Coincidence and Inevitability

Susanna rising from ashes

Susanna rising from ashes

Whether or not you believe that God or some universal order influences the trajectory of our lives, you have to admit that the paths that our lives take can be pretty remarkable and unexpected.

We hear stories like this all the time. ‘If I had left a moment sooner…’, ‘If I hadn’t been there…’, ‘If I hadn’t gotten sick…’ We also hear stories about how a seemingly benign life event also puts someone on a new life path or journey. Then suddenly, our lives can be completely different, whether on the outside, inside, or both.

Harold Kushner talked about the philosophy of our individual lives as threads in a tapestry, where on the backside, they seem to twist and turn seemingly without order. Only when one flips the fabric over does one see that pattern that is created.   Regardless of whether you believe there is a pattern, the tapestry analogy may reflect the course of so many of our lives. We may not ask for it. We may not want it. We may do our best to fight it. But most of the circumstances surrounding our lives are not in our control. Some events have the impact of irrevocable change to our internal and/or external world.

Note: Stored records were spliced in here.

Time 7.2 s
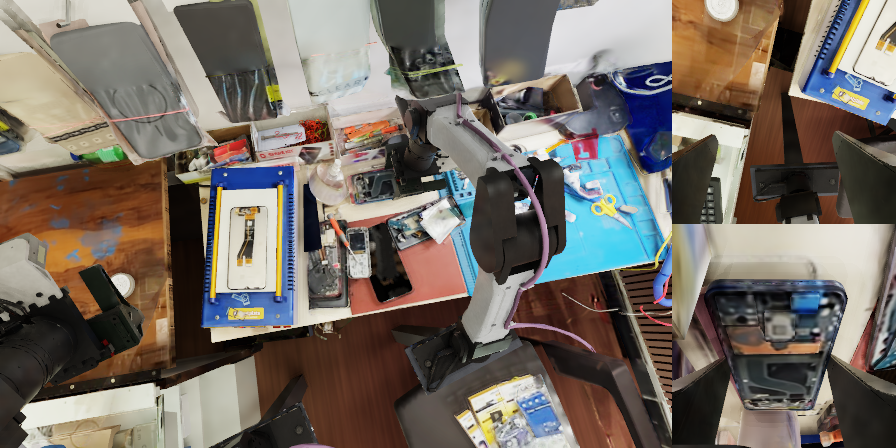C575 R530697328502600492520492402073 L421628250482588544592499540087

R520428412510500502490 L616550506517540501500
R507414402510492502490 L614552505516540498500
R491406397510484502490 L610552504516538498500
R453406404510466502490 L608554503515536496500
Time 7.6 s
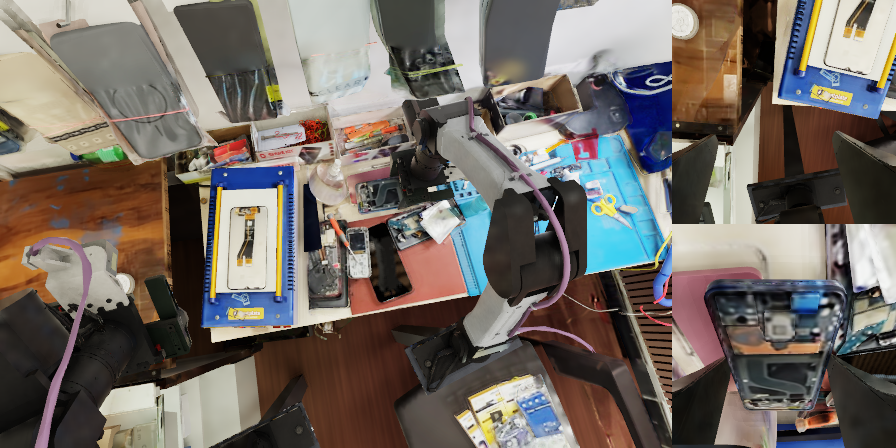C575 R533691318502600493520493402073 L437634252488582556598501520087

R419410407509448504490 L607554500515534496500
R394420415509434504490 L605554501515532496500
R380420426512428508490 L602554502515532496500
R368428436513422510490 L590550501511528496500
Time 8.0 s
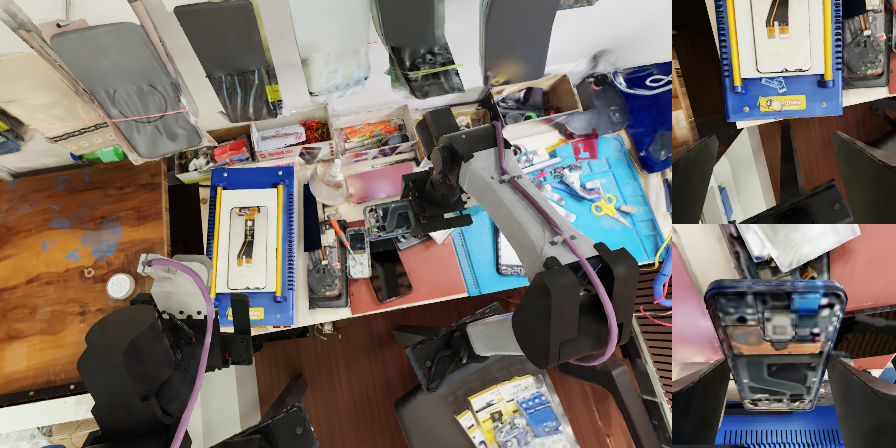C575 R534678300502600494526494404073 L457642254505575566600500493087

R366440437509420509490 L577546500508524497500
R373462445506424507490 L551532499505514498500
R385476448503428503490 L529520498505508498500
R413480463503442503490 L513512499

The role of wisdom in change is knowing when and how to fight and knowing when to accept. Self-knowledge also helps us to understand when we’re fighting change because the direction of the change is bad or because we are defending the status quo out of fear. Unfortunately, most of us must learn the hard way to differentiate and decide. In the meantime, here are my suggestions for managing change:

  • Play devil’s advocate with yourself and understand the holes and shortcomings of your beliefs about the change in your life.  Don’t go through the motions of arguing the reverse side with the conclusion forgone. Instead, really try to see it from the other side by distancing your opinion from your emotions. This exercise will help with your ability to persuade others and strategize going forward.
  • Include in the devil’s advocate exercise the belief that you have control over these events.  If you realize that you don’t have control, start processing your grief and your strategy to manage the change.
  • Be open to the opinion of others. Getting defensive will only reinforce their belief and blind you to what you may be missing. Use the truth of their argument, even if it’s only a kernel, to reconsider your thoughts and plan. Honor the notion that their perspective is their truth.  It doesn’t have to be your truth or a universal truth for you to respect their viewpoint and consider there may be some validity to their opinion.
  • Consider that change gives you a new vantage point of yourself and the world.  You may not like the view from that new perch, but a new perspective is an opportunity to learn, grow, and re-strategize. This view may allow you to launch into a new direction that you were not able to consider from your previous vantage point.
  • Be honest with yourself about the feelings this change is creating. If you’re fearful and anxious, ask yourself why.   What is the worst-case scenario (within reason)? What is the best possible outcome? Now, create that best possible outcome and embrace it for the adventure that it is. Your improved attitude will increase your odds of achieving it.
  • To reinforce your new positive attitude, consider the successful endings that have occurred with others’ stories about change. Creating successful change is about resilience. You can become more resilient, especially if you embrace change as an opportunity.

The recovering control freak and perfectionist in me still sometimes rebels against the unknown or change. Some days I feel it’s all I can do to stay present and optimistic with life’s changes. But it is well worth the effort since my precious energy can then be directed at finding the path to the best possible outcome instead of spinning my wheels. Then, I feel like the phoenix rising out of the ashes. Envision that!